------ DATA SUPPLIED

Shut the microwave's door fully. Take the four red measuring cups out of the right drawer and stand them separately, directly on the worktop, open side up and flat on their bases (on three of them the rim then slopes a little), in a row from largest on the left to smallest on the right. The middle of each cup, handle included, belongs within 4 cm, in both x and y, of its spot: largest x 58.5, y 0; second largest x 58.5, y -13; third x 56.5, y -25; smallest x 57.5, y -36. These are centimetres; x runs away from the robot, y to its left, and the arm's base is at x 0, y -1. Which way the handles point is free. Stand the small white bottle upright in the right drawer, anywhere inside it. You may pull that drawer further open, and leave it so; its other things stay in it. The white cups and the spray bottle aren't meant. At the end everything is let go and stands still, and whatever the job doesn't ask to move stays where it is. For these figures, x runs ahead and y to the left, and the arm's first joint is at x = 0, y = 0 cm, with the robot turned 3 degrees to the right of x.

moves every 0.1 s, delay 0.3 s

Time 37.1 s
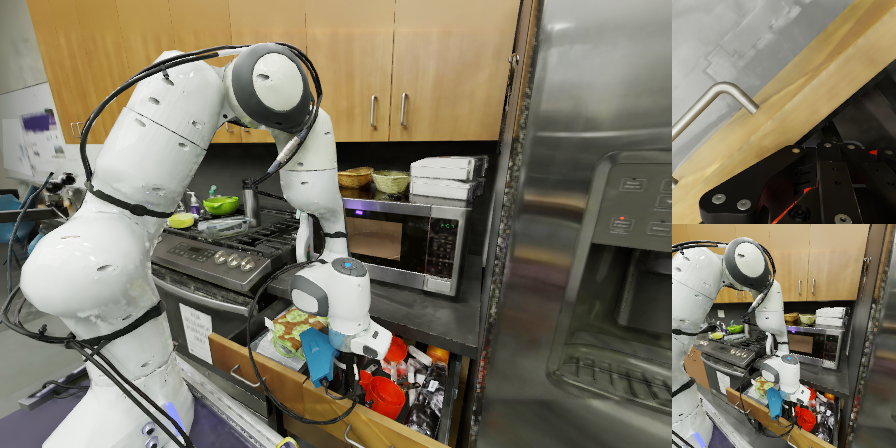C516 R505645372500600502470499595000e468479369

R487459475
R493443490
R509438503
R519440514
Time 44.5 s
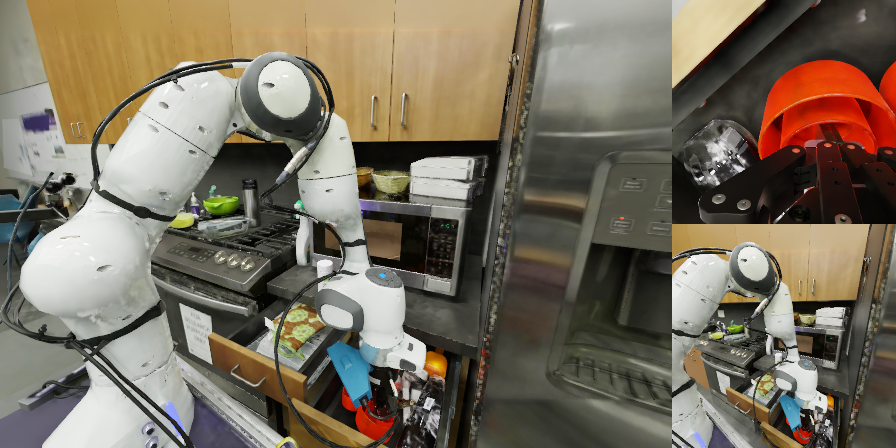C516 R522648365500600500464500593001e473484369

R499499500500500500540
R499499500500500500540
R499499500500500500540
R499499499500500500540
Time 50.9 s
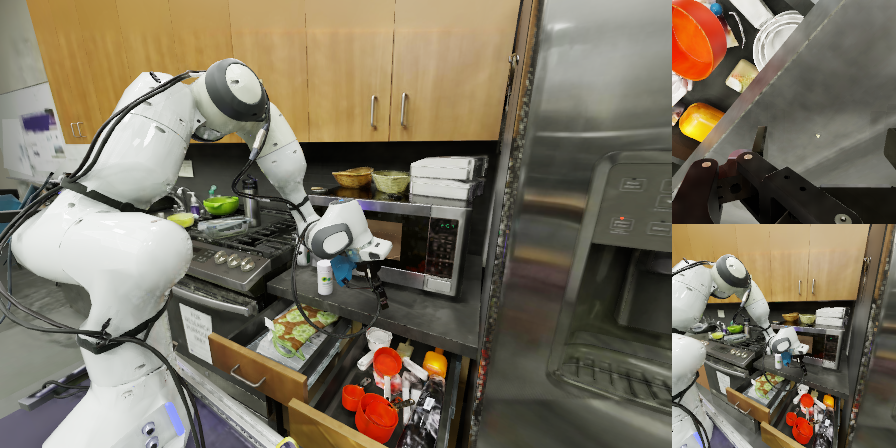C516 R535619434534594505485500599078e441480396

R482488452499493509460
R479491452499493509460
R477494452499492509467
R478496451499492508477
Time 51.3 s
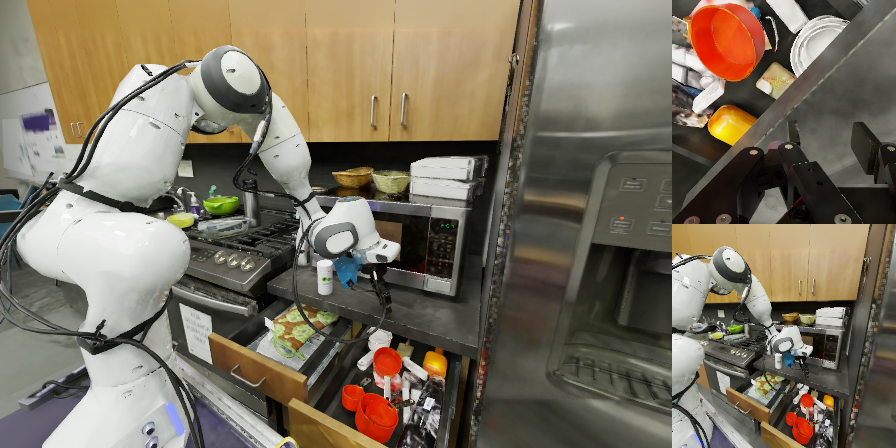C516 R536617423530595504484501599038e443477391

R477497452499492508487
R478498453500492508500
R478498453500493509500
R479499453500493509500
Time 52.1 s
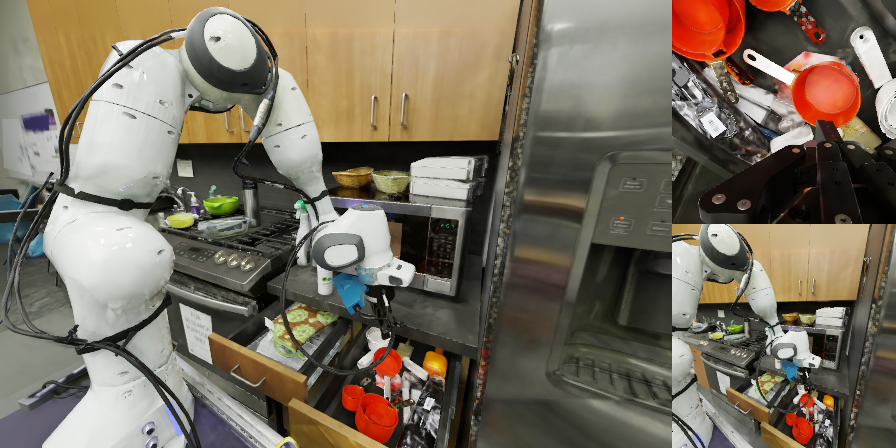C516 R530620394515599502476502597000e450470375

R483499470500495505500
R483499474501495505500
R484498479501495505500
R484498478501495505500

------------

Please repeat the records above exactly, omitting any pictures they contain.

Shut the microwave's door fully. Take the four red measuring cups out of the right drawer and stand them separately, directly on the worktop, open side up and flat on their bases (on three of them the rim then slopes a little), in a row from largest on the left to smallest on the right. The middle of each cup, handle included, belongs within 4 cm, in both x and y, of its spot: largest x 58.5, y 0; second largest x 58.5, y -13; third x 56.5, y -25; smallest x 57.5, y -36. These are centimetres; x runs away from the robot, y to its left, and the arm's base is at x 0, y -1. Which way the handles point is free. Stand the small white bottle upright in the right drawer, anywhere inside it. You may pull that drawer further open, and leave it so; its other things stay in it. The white cups and the spray bottle aren't meant. At the end everything is let go and stands still, and whatever the job doesn't ask to move stays where it is. For these figures, x runs ahead and y to the left, and the arm's first joint is at x = 0, y = 0 cm, with the robot turned 3 degrees to the right of x.

moves every 0.1 s, delay 0.3 s

Time 37.1 s
C516 R505645372500600502470499595000e468479369

R487459475
R493443490
R509438503
R519440514
Time 44.5 s
C516 R522648365500600500464500593001e473484369

R499499500500500500540
R499499500500500500540
R499499500500500500540
R499499499500500500540
Time 50.9 s
C516 R535619434534594505485500599078e441480396

R482488452499493509460
R479491452499493509460
R477494452499492509467
R478496451499492508477
Time 51.3 s
C516 R536617423530595504484501599038e443477391

R477497452499492508487
R478498453500492508500
R478498453500493509500
R479499453500493509500
Time 52.1 s
C516 R530620394515599502476502597000e450470375

R483499470500495505500
R483499474501495505500
R484498479501495505500
R484498478501495505500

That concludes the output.